One of the points that I would like to raise is that of "choice". It seems to get overlooked that some adjuncts actually prefer part-time employment and consciously choose it....rather than simply 'accepting' it because 'they can't find full-time employment'. Cases in point are those who have retired from full-time positions but wish to remain active in their discipline, those parenting young children and/or caring for aging parents, those who are actively engaged in the business world but still have a passion for The Academy and so forth. I think it is critical that we begin to revision the "profile" of the adjunct from merely a downtrodden, harried individual who "can't find full-time employment" to also include the curious, eager academic who may actually prefer part-time employment at this point in his/her life.
I have been self-employed as a consultant for three decades and, thus, have elected to keep my hand in The Academy via part-time status. I have published several books in my field and the part-time position offers me an "affiliation" when approaching publishers. My consultant business is, of course, much more lucrative than college teaching. I, nonetheless, get a lot of "juice" from the classroom exchanges that enrich and enliven my writing projects. I think that it is quite unfortunate the way that adjunct faculty are regarded by most full-time faculty. There seems to be an erroneous cultural myth that adjuncts are simply, as stated above, "persons who can't find full-time work". This, in my case, is certainly not true.
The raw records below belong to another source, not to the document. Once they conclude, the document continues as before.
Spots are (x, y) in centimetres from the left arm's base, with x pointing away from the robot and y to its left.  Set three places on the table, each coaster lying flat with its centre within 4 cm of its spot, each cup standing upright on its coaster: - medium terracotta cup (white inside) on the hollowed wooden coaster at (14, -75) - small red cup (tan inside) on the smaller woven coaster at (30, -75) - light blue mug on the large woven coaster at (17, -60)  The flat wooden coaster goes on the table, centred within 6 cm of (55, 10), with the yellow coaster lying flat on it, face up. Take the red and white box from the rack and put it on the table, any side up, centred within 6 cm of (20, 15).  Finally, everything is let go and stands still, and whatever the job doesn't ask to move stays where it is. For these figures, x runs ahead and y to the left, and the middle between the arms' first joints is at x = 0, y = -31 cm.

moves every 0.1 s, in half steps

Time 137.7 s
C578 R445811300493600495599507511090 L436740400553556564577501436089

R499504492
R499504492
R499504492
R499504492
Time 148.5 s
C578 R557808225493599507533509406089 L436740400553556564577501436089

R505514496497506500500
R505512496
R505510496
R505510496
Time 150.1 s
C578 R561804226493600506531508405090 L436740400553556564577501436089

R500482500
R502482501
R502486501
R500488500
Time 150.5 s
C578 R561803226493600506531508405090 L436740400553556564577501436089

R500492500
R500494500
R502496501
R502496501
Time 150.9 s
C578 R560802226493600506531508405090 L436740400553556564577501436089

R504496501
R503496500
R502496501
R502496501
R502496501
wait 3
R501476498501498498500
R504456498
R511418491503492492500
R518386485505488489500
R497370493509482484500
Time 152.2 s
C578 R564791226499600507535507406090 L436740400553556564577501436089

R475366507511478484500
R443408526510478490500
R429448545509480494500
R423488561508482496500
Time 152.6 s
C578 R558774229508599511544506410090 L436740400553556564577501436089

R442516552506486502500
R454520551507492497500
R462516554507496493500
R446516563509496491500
I have been active in working toward adjunct inclusion and equality in my setting, but have encountered considerable resistance to the idea. I have not found "the system" to be very progressive in terms of this particular issue.
Sherry L. Ackerman, Ph.D.
Philosophy
It's degrading, demoralizing, depressing,....and extremely satisfying. I love the work, love the students. Hate not having health insurance when the "full-timers" do (even though I teach at least as many classes), Praying and writing for public option, elimination of pre-existing condition exclusions, so I can at least get individual coverage that actually covers my needs, so I can keep going to this low-paying job that I completely love. Thanks for your story, Chris from Maryland.